AdvisorB has been a professor for well over 30 years, and he says that he has never had this much trouble scheduling a defense, or seen an advisor being this much of a roadblock. He's planning informal meetings with each of my other committee members to bring them up to speed on the situation with AdvisorA, just in case she becomes a problem during the defense itself. But honestly, the entire committee has been witness to the email exchanges of the last 24 hours, so it should be fairly obvious to all of them that AdvisorA is a pain in the ass.

In the mean time, if they can't agree on a time, my defense will need to be pushed into the fall, which means staying in grad school for another semester. Which sucks. Not just because I have to be here for even longer, but also because it erases any hope of starting a job before my upcoming maternity leave. All because AdvisorA doesn't want to take a later flight.

I hate graduate school.

6 comments:

Rachel said...

You have my complete sympathy. I had scheduled one of my exams, organized with all 4 people, timed it so an international 'outside' person would just happen to be in the right place at the right time because of a conference ... and my "A" advisor 'forgot' ...

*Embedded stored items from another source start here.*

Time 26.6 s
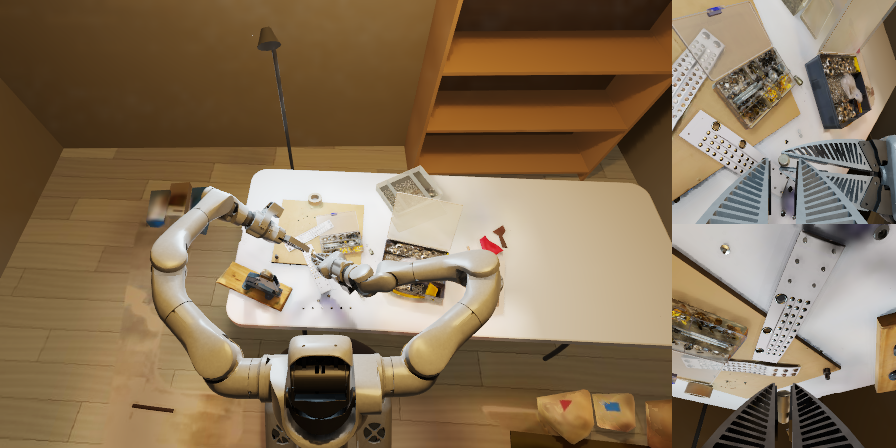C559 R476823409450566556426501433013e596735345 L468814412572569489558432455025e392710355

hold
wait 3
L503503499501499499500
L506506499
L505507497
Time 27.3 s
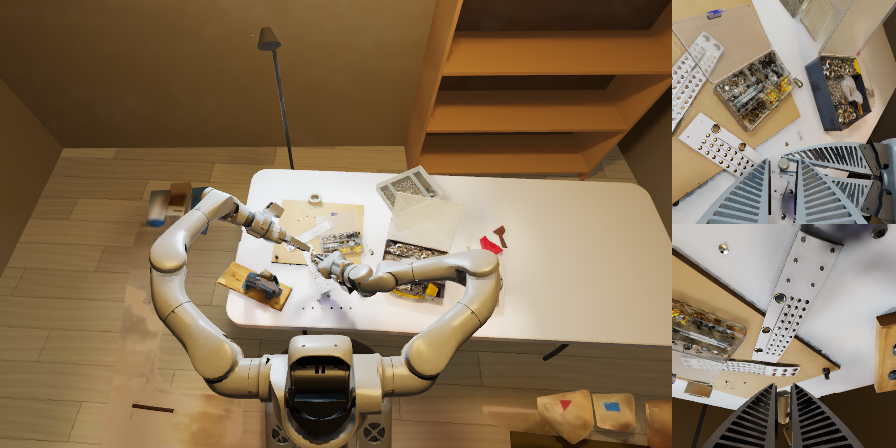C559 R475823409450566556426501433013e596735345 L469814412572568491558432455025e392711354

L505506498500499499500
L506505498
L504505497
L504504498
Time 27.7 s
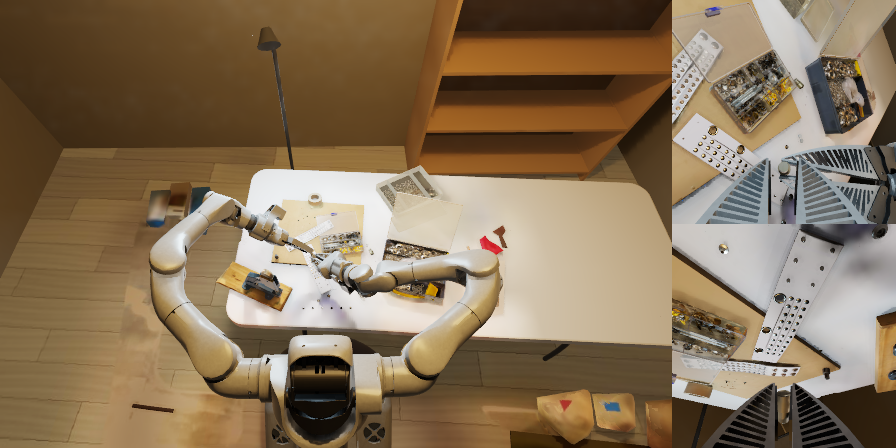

But here's to at least have a second advisor who seems to understand in full the situation and is working to make sure everyone else does too.

HereWeGoAJen said...

What a terrible situation! I cannot believe she is being so difficult. It's too bad that she has to be involved.

Katie said...

That just sounds terrible. You have my COMPLETE sympathy. When this is all said and done, will you every say anything to her about this awful behavior or just let bygones be bygones?

K @ ourboxofrain said...

Ugh. That sucks. AdvisorA sucks. I'm glad AdvisorB doesn't suck, but the whole thing sucks nevertheless. I hope they're able to sort this all out among themselves so you don't have to have this drag out any longer.

Samia said...

:( AdvisorA sounds like a real douchecanoe. Hope things start looking up for you real soon.

Anonymous said...

After I finished my thesis defense, (hell on earth) and graduated with my M.A., I decided not to use it to pursue a career because I wanted to be home with my little kids. I got a part time job writing grants (which is hard, boring, lonely work and not in the field I studied so hard in) but I am grateful that I can work from home and be with the ones I really love. Sometimes you have to put your true loves above your achievements.